Marta Traba, a diferencia de Rivero y Abella, entendía que, aunque las diferencias entre
la obra de González y Figueroa eran estéticamente evidentes, la divergencia radical entre
ellas estaba en el concepto, en el significado. Desde que hiciera el análisis de la obra de
Botero, Traba introdujo la pregunta por la relación entre forma y contenido en el arte
nacional (Giraldo, 2007: 8), una pregunta que el modernismo, sumido en el
abstraccionismo, acabó respondiendo a favor de la forma, descartando el significado quizá,
de modo tan excesivo, que la misma crítica terminó considerándolo “facilista” y “gratuito”

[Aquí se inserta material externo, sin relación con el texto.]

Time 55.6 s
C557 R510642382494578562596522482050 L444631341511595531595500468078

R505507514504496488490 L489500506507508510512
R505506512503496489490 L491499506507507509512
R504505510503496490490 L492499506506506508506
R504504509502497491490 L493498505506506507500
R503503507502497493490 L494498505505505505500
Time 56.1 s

según se ve en el texto citado líneas arriba. Resulta coherente que precisamente Beatriz
González rompiera por vez primera con el formalismo modernista, dotando a sus obras de
sentidos posibles de ser interpretados en relación con la cultura y con la historia del arte,
más allá de realizar, en sus obras, un despliegue óptico. Con ese gesto, la artista se
catapultó como figura precursora del arte contemporáneo en el país.

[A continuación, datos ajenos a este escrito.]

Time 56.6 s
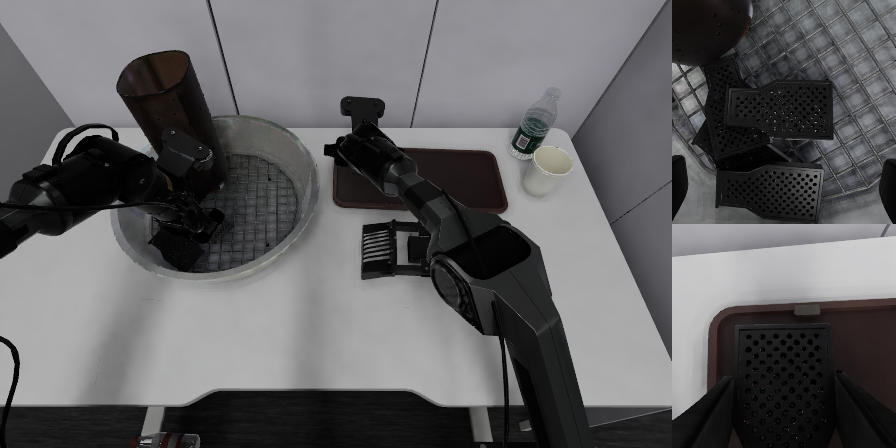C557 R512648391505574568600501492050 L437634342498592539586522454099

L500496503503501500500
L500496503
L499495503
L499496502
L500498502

Beatriz González propuso algo nuevo. Su apuesta por el significado en Historia extensa
es una nueva mirada al héroe, desacralizado, ridiculizado como objeto fetiche repetido
innumerables veces. La artista retomó la representación del héroe y la convirtió en un icono
reducido a sus rasgos mínimos, tal y como hace la cultura popular, que condensa la
Historia extensa en una o dos imágenes frecuentes, cotidianas. De acuerdo con Álvaro
Robayo, estos héroes criollos “responden a una imagen prefabricada de éxito o de grandeza
llena de solemnidad y ajena a la expresión de valores humanos reales” (2001: 57), razón
por la cual Marta Traba creía que los héroes pintados por González eran “más cercanos a
nosotros”, “más verdaderos” (1969), pues estos son hombres desprovistos de su carácter
mítico, pintados con los colores chillones de la cultura provinciana.

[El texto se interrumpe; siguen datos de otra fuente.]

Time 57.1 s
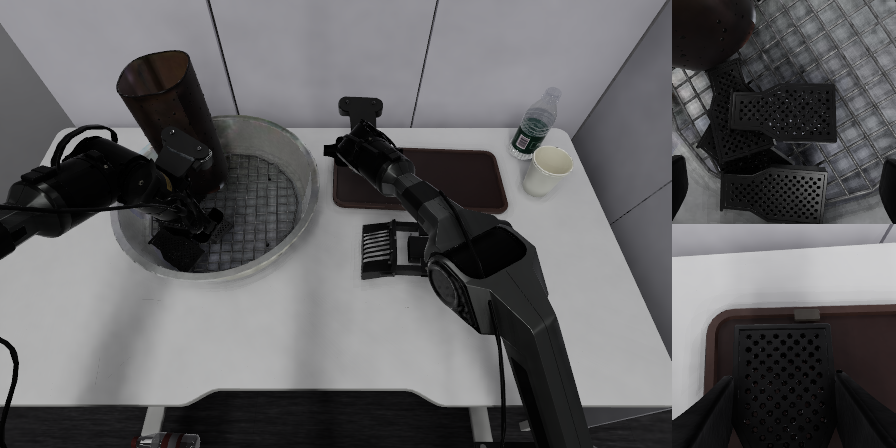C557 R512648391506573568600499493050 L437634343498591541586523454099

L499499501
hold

También es cierto que esta obra, aparte de desacralizar el héroe como se dijo antes,
desacraliza la historia del arte, particularmente al subvertir la idea de original. Este recurso
de la artista es más evidente en obras como Diez metros de Renoir (1978) o Mural para
fábrica socialista (1981).4 Sin embargo, en la Historia extensa se revela esa ironía que no
solo consiste en tomar la obra de Figueroa y plasmarla en una lámina de metal, sino que al
extraerla de una fotografía de periódico hay una reflexión sobre la “reproducción
mecánica” (Benjamin, 2003) de la pintura. De manera que, teniendo en cuenta que Beatriz
González pintó la imagen impresa en el periódico, su obra sería una copia de la copia; con
ella se mofó de la idea de lo original en el arte, trayendo a colación el problema
benjaminiano de la reproducción mecánica de las obras (Benjamin, 2003). La pintura de
Beatriz González es una cita que, en términos plásticos, sintetiza la obra de Figueroa, y en
términos culturales la amplía, porque en ella están implícitos los procesos de circulación y
de apropiación de la imagen. Así, la artista complejizó la historia del arte, comentándola en
código cultural, y la desacralizó, en el sentido de que evidenció que una vez la obra circula
y es apropiada socialmente, ya no le pertenece al autor, le pertenece a la cultura, y eso es lo
que González pinta.
Historia extensa no fue la única obra en la que González comentara plásticamente la
historia del arte local o pusiera en entredicho la heroicidad de los próceres y sus históricas
representaciones. Lo hizo de nuevo en 1973, con su obra Mutis por el foro, en la que citó la
obra de Pedro Alcántara Quijano, Muerte del libertador (1930). A esta obra la enmarcó
González en una cama metálica, porque, dijo ella: “Bolívar muerto, ¿no es mejor que
repose en una cama?” (Traba, 1978: 65). Nuevamente, la artista se apropió de una pintura
histórica, y con su excéntrica plástica estampada en un marco estrafalario, ironizó la
historia del arte local y se rió de los héroes patrios. En esta pintura con la cama-marco
enfatizó la muerte del prócer, su desaparición. Luego, en 1974, entre un conjunto de
serigrafías, González produjo Lesa Majestad (véase figura 14), una nueva versión del
fresco Bolívar y el Congreso de Cúcuta (1948) (véase figura 6) pintado por Santiago
Martínez Delgado en el Capitolio de la República.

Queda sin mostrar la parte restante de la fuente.